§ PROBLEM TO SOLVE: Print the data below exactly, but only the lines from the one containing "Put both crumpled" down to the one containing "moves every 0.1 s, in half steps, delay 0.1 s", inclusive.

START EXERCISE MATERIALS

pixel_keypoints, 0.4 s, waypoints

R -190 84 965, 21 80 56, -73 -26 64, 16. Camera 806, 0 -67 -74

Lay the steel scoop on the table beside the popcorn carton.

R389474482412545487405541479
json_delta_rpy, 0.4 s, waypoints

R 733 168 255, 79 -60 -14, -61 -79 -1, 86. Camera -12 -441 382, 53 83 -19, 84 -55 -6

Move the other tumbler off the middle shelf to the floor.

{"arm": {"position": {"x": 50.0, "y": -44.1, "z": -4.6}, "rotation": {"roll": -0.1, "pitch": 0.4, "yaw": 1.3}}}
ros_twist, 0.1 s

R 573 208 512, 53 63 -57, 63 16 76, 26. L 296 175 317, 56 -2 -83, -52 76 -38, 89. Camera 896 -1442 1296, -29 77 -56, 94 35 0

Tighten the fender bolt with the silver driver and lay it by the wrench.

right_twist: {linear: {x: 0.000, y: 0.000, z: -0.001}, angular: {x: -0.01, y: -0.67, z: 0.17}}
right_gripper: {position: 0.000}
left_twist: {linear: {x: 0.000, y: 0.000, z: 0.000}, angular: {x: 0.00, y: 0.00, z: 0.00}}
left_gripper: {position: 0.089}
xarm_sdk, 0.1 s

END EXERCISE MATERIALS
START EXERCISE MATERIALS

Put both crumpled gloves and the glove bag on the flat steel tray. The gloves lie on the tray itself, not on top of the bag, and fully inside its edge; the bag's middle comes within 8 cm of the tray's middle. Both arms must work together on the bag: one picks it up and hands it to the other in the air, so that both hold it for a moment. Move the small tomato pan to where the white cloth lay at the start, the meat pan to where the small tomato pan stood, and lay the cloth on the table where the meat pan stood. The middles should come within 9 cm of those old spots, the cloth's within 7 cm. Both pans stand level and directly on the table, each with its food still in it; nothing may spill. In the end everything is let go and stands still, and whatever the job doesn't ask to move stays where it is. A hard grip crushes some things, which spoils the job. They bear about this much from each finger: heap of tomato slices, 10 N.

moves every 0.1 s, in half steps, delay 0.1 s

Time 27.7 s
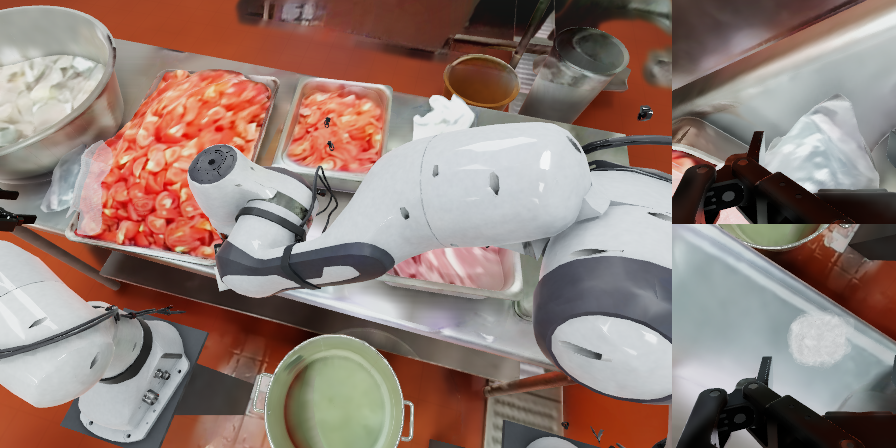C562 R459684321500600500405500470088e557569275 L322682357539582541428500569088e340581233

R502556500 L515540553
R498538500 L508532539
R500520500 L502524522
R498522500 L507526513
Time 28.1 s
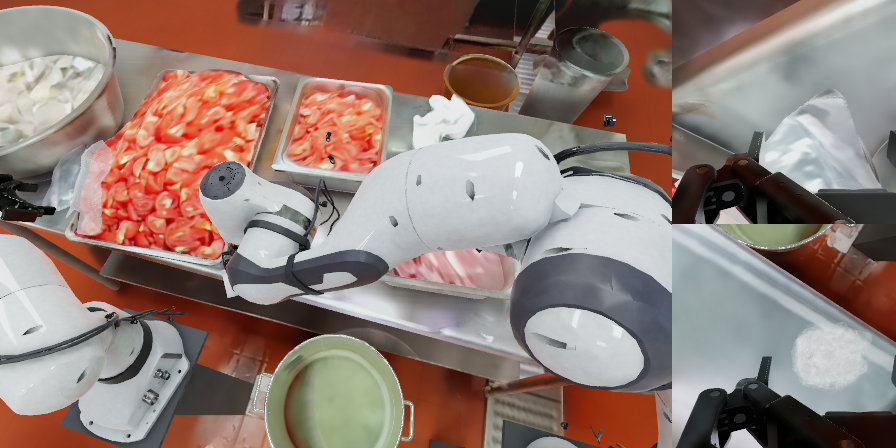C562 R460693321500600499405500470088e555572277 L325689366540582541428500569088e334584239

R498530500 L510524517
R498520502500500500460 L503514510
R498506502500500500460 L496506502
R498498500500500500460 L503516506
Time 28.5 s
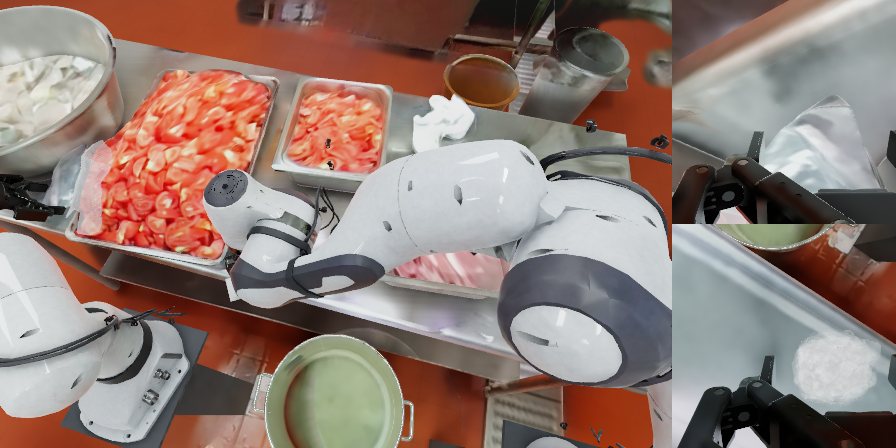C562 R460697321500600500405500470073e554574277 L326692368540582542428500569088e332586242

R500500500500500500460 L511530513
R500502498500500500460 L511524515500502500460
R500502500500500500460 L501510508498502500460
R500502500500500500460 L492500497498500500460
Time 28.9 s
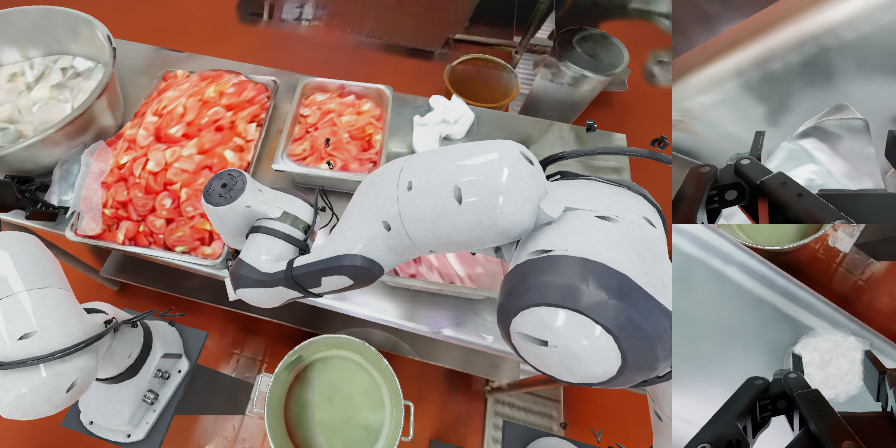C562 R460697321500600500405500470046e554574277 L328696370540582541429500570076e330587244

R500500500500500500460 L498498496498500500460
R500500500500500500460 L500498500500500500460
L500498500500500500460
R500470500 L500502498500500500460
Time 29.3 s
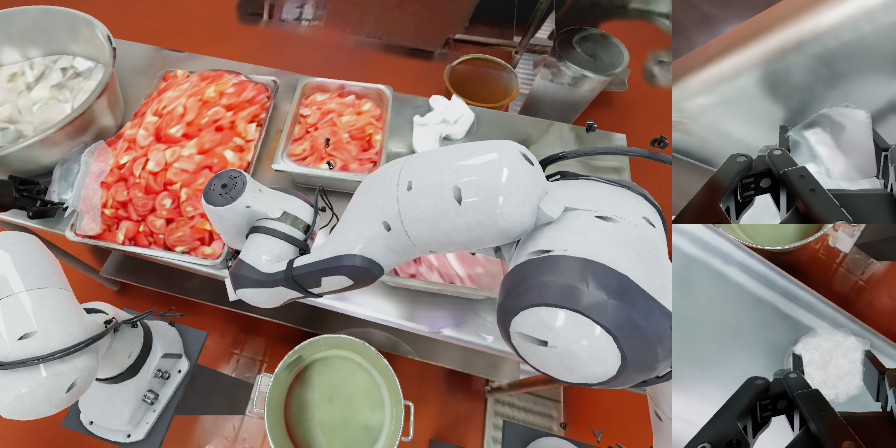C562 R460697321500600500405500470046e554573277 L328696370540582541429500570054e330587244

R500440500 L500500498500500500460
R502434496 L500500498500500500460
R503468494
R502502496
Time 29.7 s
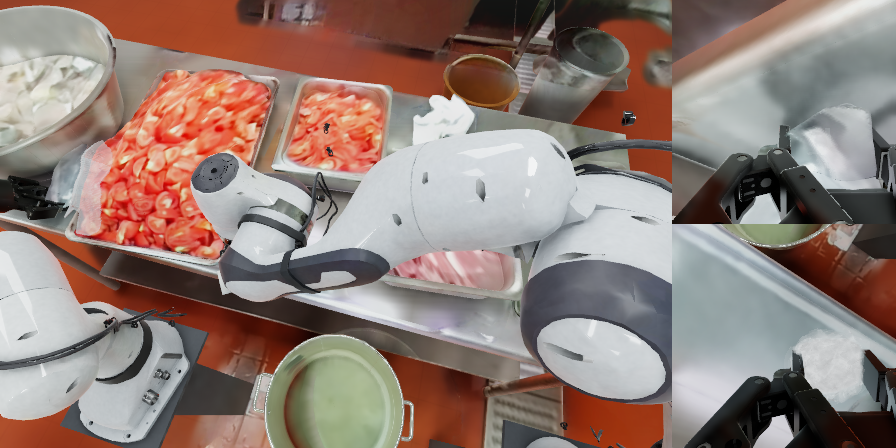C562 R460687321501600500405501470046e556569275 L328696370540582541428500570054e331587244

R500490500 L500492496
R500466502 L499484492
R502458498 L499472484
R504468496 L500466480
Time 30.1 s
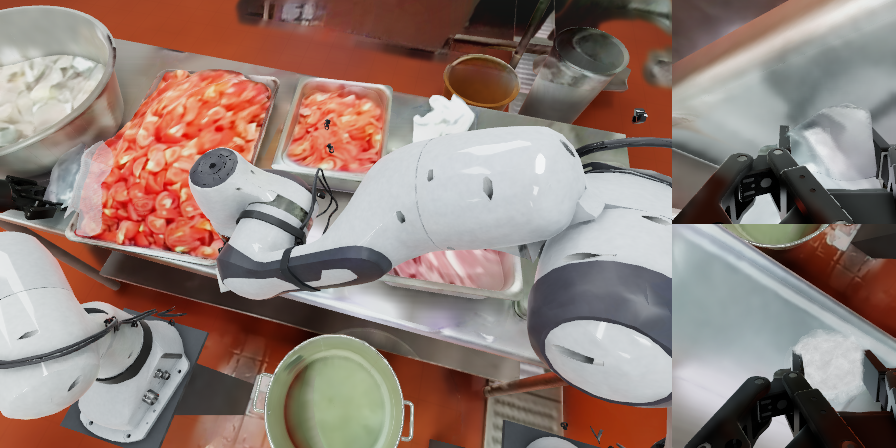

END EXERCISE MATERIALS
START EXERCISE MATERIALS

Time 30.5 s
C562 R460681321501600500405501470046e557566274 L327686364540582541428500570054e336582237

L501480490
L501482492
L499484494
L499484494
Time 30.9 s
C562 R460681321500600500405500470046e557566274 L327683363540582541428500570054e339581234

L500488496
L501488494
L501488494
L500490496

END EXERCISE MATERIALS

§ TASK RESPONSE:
Put both crumpled gloves and the glove bag on the flat steel tray. The gloves lie on the tray itself, not on top of the bag, and fully inside its edge; the bag's middle comes within 8 cm of the tray's middle. Both arms must work together on the bag: one picks it up and hands it to the other in the air, so that both hold it for a moment. Move the small tomato pan to where the white cloth lay at the start, the meat pan to where the small tomato pan stood, and lay the cloth on the table where the meat pan stood. The middles should come within 9 cm of those old spots, the cloth's within 7 cm. Both pans stand level and directly on the table, each with its food still in it; nothing may spill. In the end everything is let go and stands still, and whatever the job doesn't ask to move stays where it is. A hard grip crushes some things, which spoils the job. They bear about this much from each finger: heap of tomato slices, 10 N.

moves every 0.1 s, in half steps, delay 0.1 s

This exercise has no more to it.